くりすますの内緒話

無月編 ★ともに過ごせば

町へ買い物に出かけた帰り道。
荷物は重かったけれど、私の足取りは軽かった。

ちょっと遠回りして蒼玉の湖に顔を出し、無月に声をかける。

「無月!」

「瑠璃、買い物帰りか?……なんだか嬉しそうだな」

「うふふ、町で歳末福引きやっててね、これが当たったんだ」

私は、手提げの中から、背の高い瓶を取り出した。

「抹茶のお酒なんだって。美味しそうだから、無月と一緒に飲みたかったの」

「ほお……綺麗な色の酒だな」

瓶を手にとり、透かして見ながら無月が感心したような声を上げる。

「うん!あのね、無月……」

「どうした?」

瓶を私に手渡しながら、優しく微笑みを向けてくれる無月。
私は彼に、ある提案をすることにした。

「今日はね、私の世界では特別なお祝いっていうかお祭りっていうか……みんなで楽しむ日なんだ」

「祝いに祭りとは、ずいぶん楽しそうだな」

「クリスマスっていうんだけどね……家族や友達や、それから……恋人と一緒に過ごすことが多いの」

無月は、私の話にじっと耳を傾けていた。

「今日は、月讀さんも久遠も留守だし……無月、うちで一緒に夕ご飯食べない?」

「そなたと夕食を?」

「あ……もちろん、無理にじゃないけど……このお酒を一緒に飲みたいなって思ったから……」

自分でも、しどろもどろになっているのがわかる。
私は恥ずかしさに下を向いた。

その時、頭の上に無月の大きな手がポンと乗せられたのを感じた。

じっと、目だけを動かして、彼の顔をうかがう。

「それは嬉しいことだな。我は、こうして、そなたに会えるだけで満足だというのに」

彼は、私の頭をそっと撫でた。

「そのような晴れの日に、そなたが我とともに過ごしたいと思ってくれることが……」

「無月……っ!」

一陣の風が吹き、その冷たさに、思わず身を震わせる。と同時に、私は無月の腕の中にいた。

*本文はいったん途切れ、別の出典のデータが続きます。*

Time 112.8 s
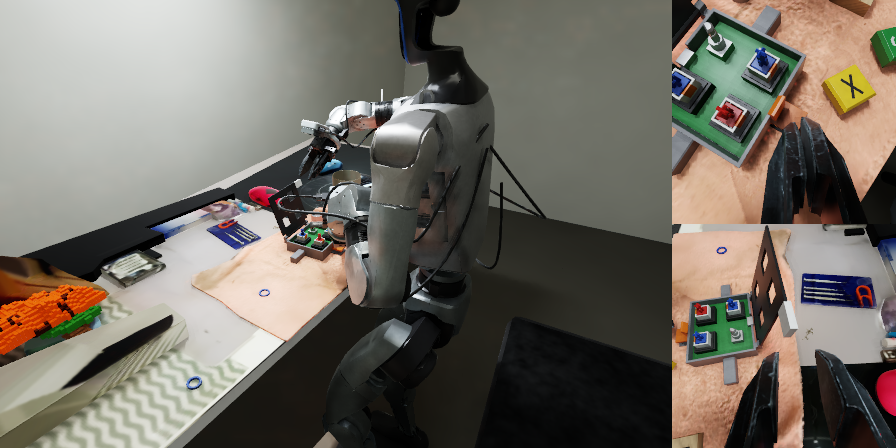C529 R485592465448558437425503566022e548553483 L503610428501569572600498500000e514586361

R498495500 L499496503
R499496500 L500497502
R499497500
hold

「夕刻になると、風が冷たさを増す。そなたに風邪などひかせては……」

「あ、ありがとう。でも……ずっとこうしててもらう訳にはいかないよね。私、帰らなくちゃ」

私を包む腕が、そっと解かれる。
荷物を抱え直して、私は彼をまっすぐに見た。

「温かいご飯作るから……無月、一緒に来てくれる?」

無月は、私の言葉を受け止めると、にっこりと微笑んだ。

「ああ、もちろんだ。今この時も、我らにとっては、楽しむべき『くりすます』なのだな」

「そっか……それって素敵な考えだね。そう思えば、長い帰り道も冷たい風も、嫌じゃなくなるもんね」

目を輝かせた私に、無月は大きく頷いた。



二人並んで歩き出す。
重い荷物は、「こういうものは男が持つべきなのだ」と言う無月に任せた。
頬を刺す風も、二人でいれば気にならない。
むしろ、心地よいくらいだ。

他愛ない会話をしながら、家路をたどる。

いつか、無月のお嫁さんになったら……
こうやって歩くことも、『クリスマスの特別』じゃなくて、日常になるんだよね、きっと。

そんな考えが頭をよぎり、一瞬言葉につまった私を、無月が不思議そうに見た。

「無月」

「なんだ?」

「おいしいご飯作るからね」

「ああ、期待している……だが、無理はせずともよいぞ」

「え?あ~もう、無月ってば」

お互い顔を見合わせて笑う。


屋敷への道のりは、あっという間に過ぎ、私達は温かな食事とおいしいお酒で、クリスマスを祝ったのだった。